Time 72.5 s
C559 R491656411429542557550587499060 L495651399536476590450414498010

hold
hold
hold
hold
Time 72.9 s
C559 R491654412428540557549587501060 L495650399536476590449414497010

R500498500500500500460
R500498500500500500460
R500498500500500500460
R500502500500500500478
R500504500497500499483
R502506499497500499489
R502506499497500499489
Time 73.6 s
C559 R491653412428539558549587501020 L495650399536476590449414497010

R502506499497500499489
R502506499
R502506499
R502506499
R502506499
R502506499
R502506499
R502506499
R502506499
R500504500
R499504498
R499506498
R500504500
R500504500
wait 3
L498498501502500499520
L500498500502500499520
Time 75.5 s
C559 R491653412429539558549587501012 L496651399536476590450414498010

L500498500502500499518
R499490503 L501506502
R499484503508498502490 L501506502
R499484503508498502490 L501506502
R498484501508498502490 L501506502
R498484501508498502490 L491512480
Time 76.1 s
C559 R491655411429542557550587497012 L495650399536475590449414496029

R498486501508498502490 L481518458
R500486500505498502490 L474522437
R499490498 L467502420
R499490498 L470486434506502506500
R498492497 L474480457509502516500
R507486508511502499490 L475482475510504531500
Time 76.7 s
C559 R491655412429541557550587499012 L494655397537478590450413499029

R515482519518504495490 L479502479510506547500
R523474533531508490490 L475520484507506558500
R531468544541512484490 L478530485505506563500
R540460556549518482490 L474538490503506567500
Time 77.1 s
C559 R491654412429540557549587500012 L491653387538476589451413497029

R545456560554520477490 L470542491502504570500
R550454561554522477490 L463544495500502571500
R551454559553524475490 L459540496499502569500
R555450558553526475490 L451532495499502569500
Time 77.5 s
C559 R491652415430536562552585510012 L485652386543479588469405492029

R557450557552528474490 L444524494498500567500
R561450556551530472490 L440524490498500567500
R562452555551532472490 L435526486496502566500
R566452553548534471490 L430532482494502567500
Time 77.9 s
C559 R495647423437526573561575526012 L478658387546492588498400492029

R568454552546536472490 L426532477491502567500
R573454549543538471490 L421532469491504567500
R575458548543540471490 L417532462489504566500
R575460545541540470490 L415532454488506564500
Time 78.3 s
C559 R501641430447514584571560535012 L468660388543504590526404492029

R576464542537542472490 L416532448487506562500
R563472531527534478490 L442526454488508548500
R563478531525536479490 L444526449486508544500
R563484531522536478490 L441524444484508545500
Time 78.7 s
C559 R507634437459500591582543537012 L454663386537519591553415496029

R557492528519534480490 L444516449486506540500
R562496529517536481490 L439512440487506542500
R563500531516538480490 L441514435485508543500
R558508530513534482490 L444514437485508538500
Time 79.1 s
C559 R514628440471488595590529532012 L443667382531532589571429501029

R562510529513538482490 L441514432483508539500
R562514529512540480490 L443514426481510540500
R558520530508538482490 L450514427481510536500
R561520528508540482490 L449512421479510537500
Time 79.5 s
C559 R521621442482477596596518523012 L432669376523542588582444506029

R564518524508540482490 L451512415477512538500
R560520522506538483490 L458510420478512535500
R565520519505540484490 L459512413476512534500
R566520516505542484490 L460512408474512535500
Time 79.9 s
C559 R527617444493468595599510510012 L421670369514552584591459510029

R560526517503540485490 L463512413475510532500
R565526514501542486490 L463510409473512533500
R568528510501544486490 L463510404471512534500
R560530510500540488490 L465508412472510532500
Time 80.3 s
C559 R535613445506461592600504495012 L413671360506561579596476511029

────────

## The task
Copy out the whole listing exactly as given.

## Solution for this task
Time 72.5 s
C559 R491656411429542557550587499060 L495651399536476590450414498010

hold
hold
hold
hold
Time 72.9 s
C559 R491654412428540557549587501060 L495650399536476590449414497010

R500498500500500500460
R500498500500500500460
R500498500500500500460
R500502500500500500478
R500504500497500499483
R502506499497500499489
R502506499497500499489
Time 73.6 s
C559 R491653412428539558549587501020 L495650399536476590449414497010

R502506499497500499489
R502506499
R502506499
R502506499
R502506499
R502506499
R502506499
R502506499
R502506499
R500504500
R499504498
R499506498
R500504500
R500504500
wait 3
L498498501502500499520
L500498500502500499520
Time 75.5 s
C559 R491653412429539558549587501012 L496651399536476590450414498010

L500498500502500499518
R499490503 L501506502
R499484503508498502490 L501506502
R499484503508498502490 L501506502
R498484501508498502490 L501506502
R498484501508498502490 L491512480
Time 76.1 s
C559 R491655411429542557550587497012 L495650399536475590449414496029

R498486501508498502490 L481518458
R500486500505498502490 L474522437
R499490498 L467502420
R499490498 L470486434506502506500
R498492497 L474480457509502516500
R507486508511502499490 L475482475510504531500
Time 76.7 s
C559 R491655412429541557550587499012 L494655397537478590450413499029

R515482519518504495490 L479502479510506547500
R523474533531508490490 L475520484507506558500
R531468544541512484490 L478530485505506563500
R540460556549518482490 L474538490503506567500
Time 77.1 s
C559 R491654412429540557549587500012 L491653387538476589451413497029

R545456560554520477490 L470542491502504570500
R550454561554522477490 L463544495500502571500
R551454559553524475490 L459540496499502569500
R555450558553526475490 L451532495499502569500
Time 77.5 s
C559 R491652415430536562552585510012 L485652386543479588469405492029

R557450557552528474490 L444524494498500567500
R561450556551530472490 L440524490498500567500
R562452555551532472490 L435526486496502566500
R566452553548534471490 L430532482494502567500
Time 77.9 s
C559 R495647423437526573561575526012 L478658387546492588498400492029

R568454552546536472490 L426532477491502567500
R573454549543538471490 L421532469491504567500
R575458548543540471490 L417532462489504566500
R575460545541540470490 L415532454488506564500
Time 78.3 s
C559 R501641430447514584571560535012 L468660388543504590526404492029

R576464542537542472490 L416532448487506562500
R563472531527534478490 L442526454488508548500
R563478531525536479490 L444526449486508544500
R563484531522536478490 L441524444484508545500
Time 78.7 s
C559 R507634437459500591582543537012 L454663386537519591553415496029

R557492528519534480490 L444516449486506540500
R562496529517536481490 L439512440487506542500
R563500531516538480490 L441514435485508543500
R558508530513534482490 L444514437485508538500
Time 79.1 s
C559 R514628440471488595590529532012 L443667382531532589571429501029

R562510529513538482490 L441514432483508539500
R562514529512540480490 L443514426481510540500
R558520530508538482490 L450514427481510536500
R561520528508540482490 L449512421479510537500
Time 79.5 s
C559 R521621442482477596596518523012 L432669376523542588582444506029

R564518524508540482490 L451512415477512538500
R560520522506538483490 L458510420478512535500
R565520519505540484490 L459512413476512534500
R566520516505542484490 L460512408474512535500
Time 79.9 s
C559 R527617444493468595599510510012 L421670369514552584591459510029

R560526517503540485490 L463512413475510532500
R565526514501542486490 L463510409473512533500
R568528510501544486490 L463510404471512534500
R560530510500540488490 L465508412472510532500
Time 80.3 s
C559 R535613445506461592600504495012 L413671360506561579596476511029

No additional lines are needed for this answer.